«Изменение земного облика не было результатом некоей грандиозной геологической катастрофы; лишь микроскопические революции внутри атомов, неощутимые и невидимые даже через микроскоп, преобразуют мир и создают энергию, которая, высвободившись однажды, становится причиной грандиозной катастрофы. Маленькая, незаметная, что называется, текущая работа – вот подлинно революционный труд»[667]
.В этой констатации значимости «малого», содержательности микроизменений и «неуловимых» преобразований следует отметить не столько вероятную или предполагаемую ограниченность данной параллели с физическим миром, сколько явственно просматривающуюся, хотя и не сопровождающуюся аналогичными последствиями преемственность с традицией Энгельса – Ленина[668]
. То, что действительно важно, так это часто упускаемая из виду связь рассуждений Бауэра с культурной обстановкой «большой Вены», связь, которую не разрушили ни война, ни революция, ни кризисы. Не обходится здесь и без концепции переходности (на основе молекулярной диффузии «элементов» нового общества), с которой Бауэр выступил в 1918 году в предисловии к книге Густава Экштейна «Марксизм на практике»[669]. Трактовка процесса преобразования капиталистического общества в социалистическое не как результата действия некоего единого и однородного логико-исторического механизма, а как следствия роста и распространения эндогенных факторов изменений в производственных и властных отношениях, с одной стороны, предполагает в теоретическом плане эмпирико-аналитическое расчленение морфологического предвидения Маркса, а в политическом плане – преодоление некой мистической альтернативы между «реформой» и «революцией», а с другой – не означает выбора в пользу эволюционизма, согласно которому, социализм якобы можно осуществить «гомеопатическими дозами»[670].Но как раз этот невралгический переход от методологических и эпистемологических предпосылок к политико-практическим последствиям и привел к трещине в духовном единстве (Geistesgemeinschaft) австромарксизма. И здесь своего рода отправным пунктом периодизации, водоразделом между разными радикальными группами и позициями является мировая война.
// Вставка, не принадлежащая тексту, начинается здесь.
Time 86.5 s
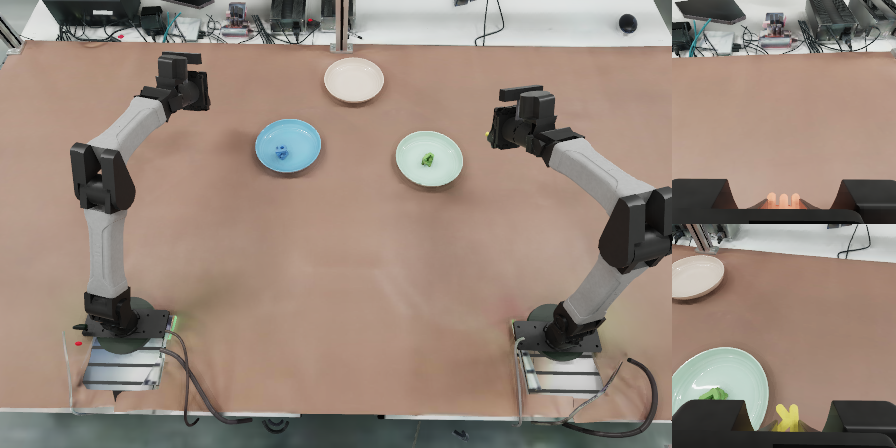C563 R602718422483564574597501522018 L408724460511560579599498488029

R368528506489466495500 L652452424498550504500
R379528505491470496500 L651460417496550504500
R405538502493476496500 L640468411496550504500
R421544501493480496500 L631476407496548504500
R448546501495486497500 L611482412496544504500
3. От диаспоры в «национальном вопросе» к коалиционному правительству
Для того чтобы дать правильную и действительно критическую оценку австромарксизму, необходимо одновременно рассмотреть оба вышеизложенных вопроса. Речь идет о преждевременности отказа «молодой венской школы марксистов» от культуры периода кризиса, которая на достаточно высоком уровне выражает сложность капитализма, видоизменяющегося и преобразующего в динамике своего развития элементы «научности» и «организованности». Речь идет также о собственно «структурном» аспекте кризиса и распаде габсбургской империи, в ходе которого высвобождается центробежная энергия разных национальностей[671]
.Впрочем, сам Бауэр предложил ключ к прочтению «истории австромарксизма» в уже упоминавшемся некрологе памяти Макса Адлера, скончавшегося в 1937 году. Прежде всего он подчеркнул преимущественно политический характер работы по упорядочению философии, предпринятой в начале века группой сторонников австромарксизма, и в частности Максом Адлером. В отличие от целого ряда представителей интеллигенции и лидеров социалистического движения – таких, как Конрад Шмидт, Штаудингер, Форлендер, Курт Айснер и, наконец, сам Бернштейн, – Адлер, по мнению Бауэра, твердо защищал рабочее движение от влияния каких бы то ни было прагматических и эволюционистских принижений роли политики. «В отличие от ревизионистов он не смешивал эклектически неокантианство с марксизмом. Напротив, он использовал приемы кантианской критики познания для защиты марксистского учения об обществе от какого бы то ни было разбавления его ревизионизмом, отстаивая социализм от какого бы то ни было этического обоснования»[672]
. Далее Бауэр указал на политический разрыв в период войны и революции: «Война и революция разбили духовное единство (Geistesgemeinschaft) „австромарксистской школы“ того времени: в 1914 – 1918 годах Реннер и Гильфердинг изберут различные с Адлером пути»[673].